According to the United Nations, there will be 230 executions in Iran in 2021.


According to the United Nations, there will be 230 executions in Iran in 2021.

According to the UN’s independent investigator on human rights in Iran, 230 people have been put to death in the country so far this year, including a toddler who was murdered in secret.

According to the Associated Press, Javaid Rehman predicted Monday that at least 250 more individuals will be hanged in 2020, including at least four children.

Rehman told the United Nations’ human rights committee that Iran continues to utilize the death sentence “at an alarming pace,” and that “the lack of official statistics and openness around executions means that this practice avoids scrutiny, resulting in major abuses avoiding accountability.”

According to Rehman, his research on the number of persons executed raises issues about why people are sentenced to death, citing “vague national security allegations” as reason for some of the executions.
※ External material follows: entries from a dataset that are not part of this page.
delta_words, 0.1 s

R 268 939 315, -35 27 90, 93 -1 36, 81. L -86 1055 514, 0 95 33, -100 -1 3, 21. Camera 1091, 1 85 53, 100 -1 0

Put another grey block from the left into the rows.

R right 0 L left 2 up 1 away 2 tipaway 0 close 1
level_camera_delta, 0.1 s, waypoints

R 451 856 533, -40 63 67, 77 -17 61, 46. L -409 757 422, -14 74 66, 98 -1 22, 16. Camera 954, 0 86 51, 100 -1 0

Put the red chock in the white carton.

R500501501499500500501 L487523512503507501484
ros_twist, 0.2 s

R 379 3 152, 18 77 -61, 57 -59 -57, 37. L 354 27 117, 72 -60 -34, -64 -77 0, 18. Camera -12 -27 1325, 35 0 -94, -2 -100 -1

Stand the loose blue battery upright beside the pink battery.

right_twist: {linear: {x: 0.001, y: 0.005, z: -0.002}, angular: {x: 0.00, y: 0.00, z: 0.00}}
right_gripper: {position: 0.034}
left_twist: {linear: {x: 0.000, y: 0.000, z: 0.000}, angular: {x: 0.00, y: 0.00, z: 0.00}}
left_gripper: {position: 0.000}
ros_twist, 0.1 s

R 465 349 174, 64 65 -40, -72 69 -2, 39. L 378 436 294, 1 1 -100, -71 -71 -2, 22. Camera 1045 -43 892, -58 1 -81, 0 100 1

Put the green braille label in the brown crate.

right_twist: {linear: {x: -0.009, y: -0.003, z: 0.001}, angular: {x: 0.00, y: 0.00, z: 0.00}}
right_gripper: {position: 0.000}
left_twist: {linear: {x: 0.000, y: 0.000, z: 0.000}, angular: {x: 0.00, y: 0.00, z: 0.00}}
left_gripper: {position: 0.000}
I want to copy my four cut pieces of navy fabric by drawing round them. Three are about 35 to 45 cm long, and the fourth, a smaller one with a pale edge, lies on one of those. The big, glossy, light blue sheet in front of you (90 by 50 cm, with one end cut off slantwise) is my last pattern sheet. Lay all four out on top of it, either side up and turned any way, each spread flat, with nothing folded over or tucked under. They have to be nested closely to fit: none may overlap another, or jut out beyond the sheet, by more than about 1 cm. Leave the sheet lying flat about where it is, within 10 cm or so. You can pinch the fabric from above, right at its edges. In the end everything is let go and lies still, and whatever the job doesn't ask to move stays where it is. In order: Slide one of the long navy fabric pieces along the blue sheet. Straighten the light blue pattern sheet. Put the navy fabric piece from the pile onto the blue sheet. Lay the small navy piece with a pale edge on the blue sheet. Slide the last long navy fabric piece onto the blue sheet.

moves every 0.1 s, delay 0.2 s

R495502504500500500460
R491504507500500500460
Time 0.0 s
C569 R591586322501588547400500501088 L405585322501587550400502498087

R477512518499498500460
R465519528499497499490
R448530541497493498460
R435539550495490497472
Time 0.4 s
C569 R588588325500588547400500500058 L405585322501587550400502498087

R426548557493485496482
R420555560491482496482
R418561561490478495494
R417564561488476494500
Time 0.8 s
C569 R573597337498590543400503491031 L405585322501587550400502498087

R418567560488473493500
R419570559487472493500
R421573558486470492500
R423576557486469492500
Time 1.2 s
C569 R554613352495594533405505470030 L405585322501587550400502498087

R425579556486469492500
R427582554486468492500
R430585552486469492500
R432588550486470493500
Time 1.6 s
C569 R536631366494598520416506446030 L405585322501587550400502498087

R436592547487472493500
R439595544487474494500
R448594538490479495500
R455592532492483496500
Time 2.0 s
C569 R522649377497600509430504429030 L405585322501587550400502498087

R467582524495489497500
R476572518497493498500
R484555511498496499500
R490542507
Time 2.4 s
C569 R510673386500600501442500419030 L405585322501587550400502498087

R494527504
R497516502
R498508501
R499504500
According to the Associated Press, Iran has “seriously defective legal processes, where even the most fundamental safeguards are absent.”

“These factors, together with judges’ strong reliance on forced confessions obtained via torture and other fair trial abuses, compel me to conclude that the death sentence in the Islamic Republic of Iran is arbitrary deprivation of life,” Rehman stated.

See the list below for more Associated Press reporting.

Iran was the leading executioner in the Middle East last year, according to Amnesty International, with more than half of the region’s 493 executions, followed by Egypt, Iraq, and Saudi Arabia. Amnesty International’s annual figures exclude China, where executions reportedly number in the thousands and are kept as a state secret, as well as executions in other conflict-torn nations such as Syria.

Rehman, a Pakistani-born professor of human rights and Islamic law at Brunel University in London, said it was “imperative” for Iran to overhaul its criminal code and justice system, beginning “immediately” with a moratorium on the death penalty for minors.

Beyond executions, he noted, Iran’s general human rights situation “remains dismal.”

He cited “continued impunity for major human rights breaches,” particularly those committed by strong people and “at the highest level of public service.”

“This fact was vividly shown by the presidential elections in June of this year,” Rehman remarked. But he didn’t go into detail. This is a condensed version of the information.